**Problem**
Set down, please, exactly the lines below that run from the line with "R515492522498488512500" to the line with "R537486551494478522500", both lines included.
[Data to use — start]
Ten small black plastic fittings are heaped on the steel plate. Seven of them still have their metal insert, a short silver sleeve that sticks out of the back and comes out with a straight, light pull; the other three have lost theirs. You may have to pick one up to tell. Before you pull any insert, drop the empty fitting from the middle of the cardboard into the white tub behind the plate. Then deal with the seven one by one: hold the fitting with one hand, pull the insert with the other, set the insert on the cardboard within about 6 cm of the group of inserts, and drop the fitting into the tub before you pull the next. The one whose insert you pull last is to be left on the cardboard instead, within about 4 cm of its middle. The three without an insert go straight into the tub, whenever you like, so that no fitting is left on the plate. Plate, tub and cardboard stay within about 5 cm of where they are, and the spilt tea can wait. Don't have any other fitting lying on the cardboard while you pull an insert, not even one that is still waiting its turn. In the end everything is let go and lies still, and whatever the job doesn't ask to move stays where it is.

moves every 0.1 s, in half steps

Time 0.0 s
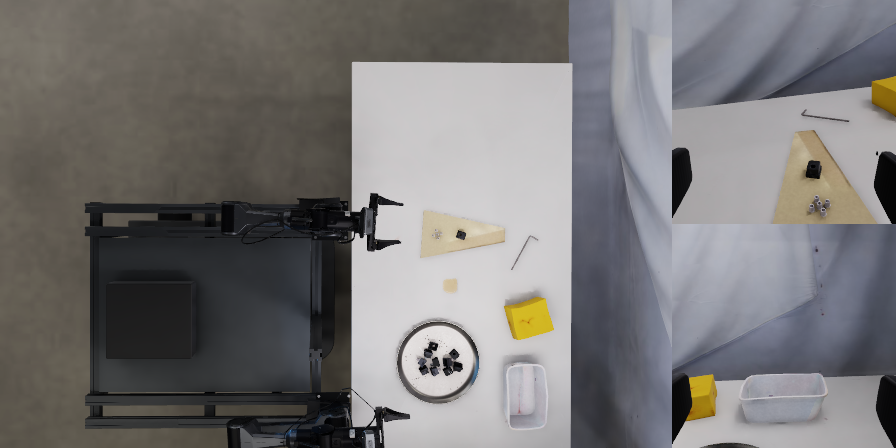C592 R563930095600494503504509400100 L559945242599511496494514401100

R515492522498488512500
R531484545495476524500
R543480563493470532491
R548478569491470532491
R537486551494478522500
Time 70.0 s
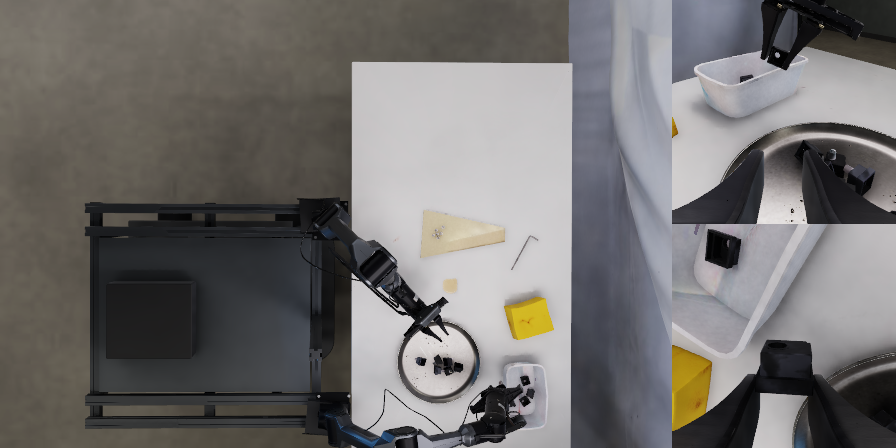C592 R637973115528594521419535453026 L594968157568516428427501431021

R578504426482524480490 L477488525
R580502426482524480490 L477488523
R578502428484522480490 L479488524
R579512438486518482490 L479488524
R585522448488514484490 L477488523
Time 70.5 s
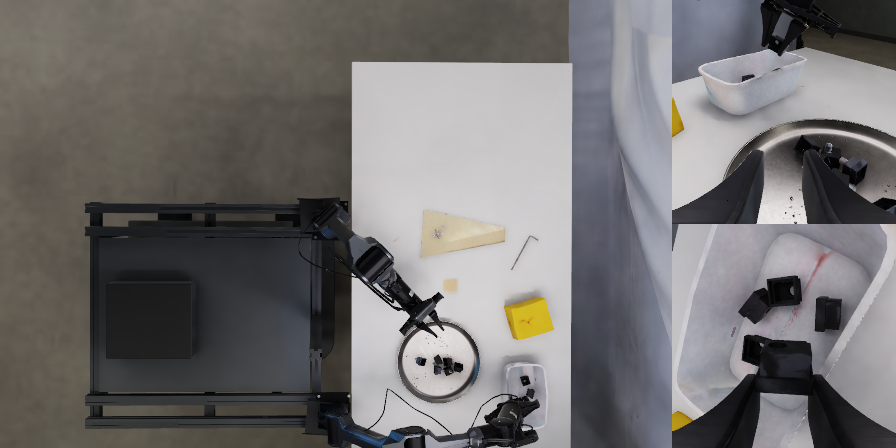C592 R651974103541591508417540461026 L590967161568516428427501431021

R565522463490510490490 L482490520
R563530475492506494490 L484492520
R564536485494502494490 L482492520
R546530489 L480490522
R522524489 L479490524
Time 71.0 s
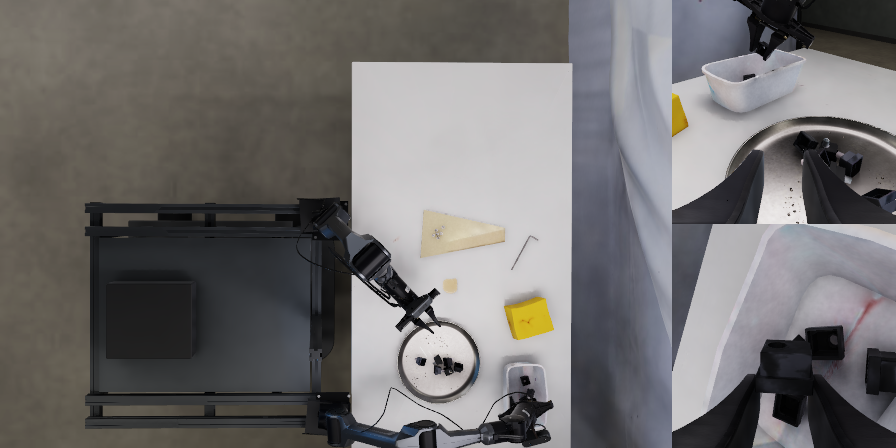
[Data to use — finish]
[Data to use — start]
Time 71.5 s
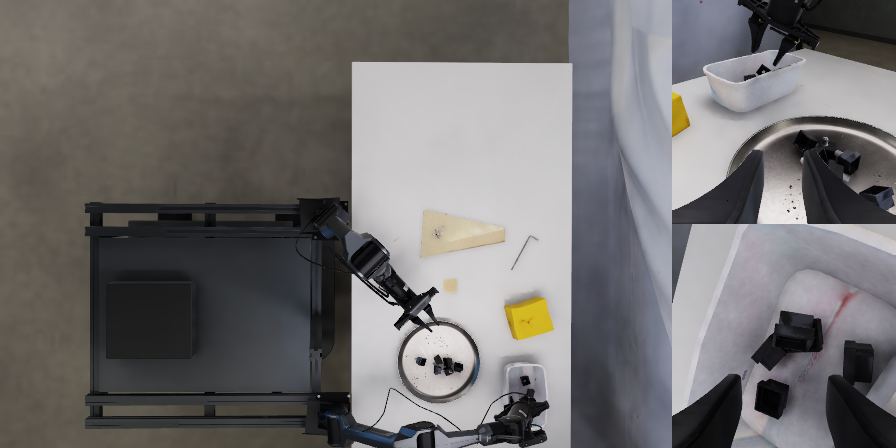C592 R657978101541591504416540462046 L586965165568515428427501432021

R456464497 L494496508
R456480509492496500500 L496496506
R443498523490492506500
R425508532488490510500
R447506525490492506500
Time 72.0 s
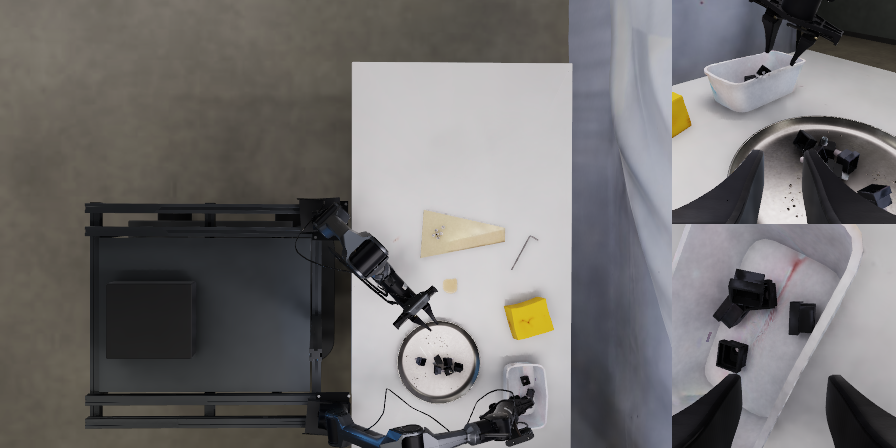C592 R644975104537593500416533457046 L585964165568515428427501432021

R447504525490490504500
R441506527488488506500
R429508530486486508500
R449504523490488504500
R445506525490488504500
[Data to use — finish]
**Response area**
R515492522498488512500
R531484545495476524500
R543480563493470532491
R548478569491470532491
R537486551494478522500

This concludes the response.